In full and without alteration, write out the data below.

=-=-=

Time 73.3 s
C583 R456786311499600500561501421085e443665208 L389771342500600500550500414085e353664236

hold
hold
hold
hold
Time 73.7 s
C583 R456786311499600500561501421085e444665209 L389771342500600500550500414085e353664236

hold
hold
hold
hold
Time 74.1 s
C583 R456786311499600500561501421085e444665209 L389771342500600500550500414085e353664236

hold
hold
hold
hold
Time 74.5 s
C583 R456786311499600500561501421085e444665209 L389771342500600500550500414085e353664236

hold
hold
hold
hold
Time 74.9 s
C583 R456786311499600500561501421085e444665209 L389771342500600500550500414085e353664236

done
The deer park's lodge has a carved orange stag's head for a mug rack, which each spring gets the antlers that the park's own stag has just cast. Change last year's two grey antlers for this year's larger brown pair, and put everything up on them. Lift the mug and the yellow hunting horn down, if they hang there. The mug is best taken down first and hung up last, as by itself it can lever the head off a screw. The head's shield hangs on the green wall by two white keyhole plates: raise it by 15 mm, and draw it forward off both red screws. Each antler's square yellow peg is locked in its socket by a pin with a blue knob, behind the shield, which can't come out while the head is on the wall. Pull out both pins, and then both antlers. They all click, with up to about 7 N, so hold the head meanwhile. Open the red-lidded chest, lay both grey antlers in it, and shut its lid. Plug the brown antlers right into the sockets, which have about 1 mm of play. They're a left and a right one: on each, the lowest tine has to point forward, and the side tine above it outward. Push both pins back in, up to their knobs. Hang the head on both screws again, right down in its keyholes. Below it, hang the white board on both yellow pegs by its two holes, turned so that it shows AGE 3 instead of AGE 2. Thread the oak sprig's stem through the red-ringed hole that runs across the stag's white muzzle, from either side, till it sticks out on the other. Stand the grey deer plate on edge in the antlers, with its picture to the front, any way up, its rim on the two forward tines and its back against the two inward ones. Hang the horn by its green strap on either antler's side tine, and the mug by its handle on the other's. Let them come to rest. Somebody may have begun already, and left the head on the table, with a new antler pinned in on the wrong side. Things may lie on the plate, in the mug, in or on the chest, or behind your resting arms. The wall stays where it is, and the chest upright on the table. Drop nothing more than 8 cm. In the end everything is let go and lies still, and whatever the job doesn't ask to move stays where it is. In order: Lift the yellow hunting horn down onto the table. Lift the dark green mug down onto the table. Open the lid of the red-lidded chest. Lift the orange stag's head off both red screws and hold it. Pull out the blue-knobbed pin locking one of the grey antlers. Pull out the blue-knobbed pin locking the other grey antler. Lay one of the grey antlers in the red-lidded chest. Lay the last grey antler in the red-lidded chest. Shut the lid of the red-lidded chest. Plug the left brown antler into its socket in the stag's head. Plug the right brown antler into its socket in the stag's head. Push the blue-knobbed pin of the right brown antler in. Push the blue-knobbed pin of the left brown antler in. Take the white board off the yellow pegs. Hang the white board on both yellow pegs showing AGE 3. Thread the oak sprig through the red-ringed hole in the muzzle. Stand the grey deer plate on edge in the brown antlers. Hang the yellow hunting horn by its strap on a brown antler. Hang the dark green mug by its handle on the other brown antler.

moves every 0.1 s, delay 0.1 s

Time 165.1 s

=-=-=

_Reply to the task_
Time 73.3 s
C583 R456786311499600500561501421085e443665208 L389771342500600500550500414085e353664236

hold
hold
hold
hold
Time 73.7 s
C583 R456786311499600500561501421085e444665209 L389771342500600500550500414085e353664236

hold
hold
hold
hold
Time 74.1 s
C583 R456786311499600500561501421085e444665209 L389771342500600500550500414085e353664236

hold
hold
hold
hold
Time 74.5 s
C583 R456786311499600500561501421085e444665209 L389771342500600500550500414085e353664236

hold
hold
hold
hold
Time 74.9 s
C583 R456786311499600500561501421085e444665209 L389771342500600500550500414085e353664236

done
The deer park's lodge has a carved orange stag's head for a mug rack, which each spring gets the antlers that the park's own stag has just cast. Change last year's two grey antlers for this year's larger brown pair, and put everything up on them. Lift the mug and the yellow hunting horn down, if they hang there. The mug is best taken down first and hung up last, as by itself it can lever the head off a screw. The head's shield hangs on the green wall by two white keyhole plates: raise it by 15 mm, and draw it forward off both red screws. Each antler's square yellow peg is locked in its socket by a pin with a blue knob, behind the shield, which can't come out while the head is on the wall. Pull out both pins, and then both antlers. They all click, with up to about 7 N, so hold the head meanwhile. Open the red-lidded chest, lay both grey antlers in it, and shut its lid. Plug the brown antlers right into the sockets, which have about 1 mm of play. They're a left and a right one: on each, the lowest tine has to point forward, and the side tine above it outward. Push both pins back in, up to their knobs. Hang the head on both screws again, right down in its keyholes. Below it, hang the white board on both yellow pegs by its two holes, turned so that it shows AGE 3 instead of AGE 2. Thread the oak sprig's stem through the red-ringed hole that runs across the stag's white muzzle, from either side, till it sticks out on the other. Stand the grey deer plate on edge in the antlers, with its picture to the front, any way up, its rim on the two forward tines and its back against the two inward ones. Hang the horn by its green strap on either antler's side tine, and the mug by its handle on the other's. Let them come to rest. Somebody may have begun already, and left the head on the table, with a new antler pinned in on the wrong side. Things may lie on the plate, in the mug, in or on the chest, or behind your resting arms. The wall stays where it is, and the chest upright on the table. Drop nothing more than 8 cm. In the end everything is let go and lies still, and whatever the job doesn't ask to move stays where it is. In order: Lift the yellow hunting horn down onto the table. Lift the dark green mug down onto the table. Open the lid of the red-lidded chest. Lift the orange stag's head off both red screws and hold it. Pull out the blue-knobbed pin locking one of the grey antlers. Pull out the blue-knobbed pin locking the other grey antler. Lay one of the grey antlers in the red-lidded chest. Lay the last grey antler in the red-lidded chest. Shut the lid of the red-lidded chest. Plug the left brown antler into its socket in the stag's head. Plug the right brown antler into its socket in the stag's head. Push the blue-knobbed pin of the right brown antler in. Push the blue-knobbed pin of the left brown antler in. Take the white board off the yellow pegs. Hang the white board on both yellow pegs showing AGE 3. Thread the oak sprig through the red-ringed hole in the muzzle. Stand the grey deer plate on edge in the brown antlers. Hang the yellow hunting horn by its strap on a brown antler. Hang the dark green mug by its handle on the other brown antler.

moves every 0.1 s, delay 0.1 s

Time 165.1 s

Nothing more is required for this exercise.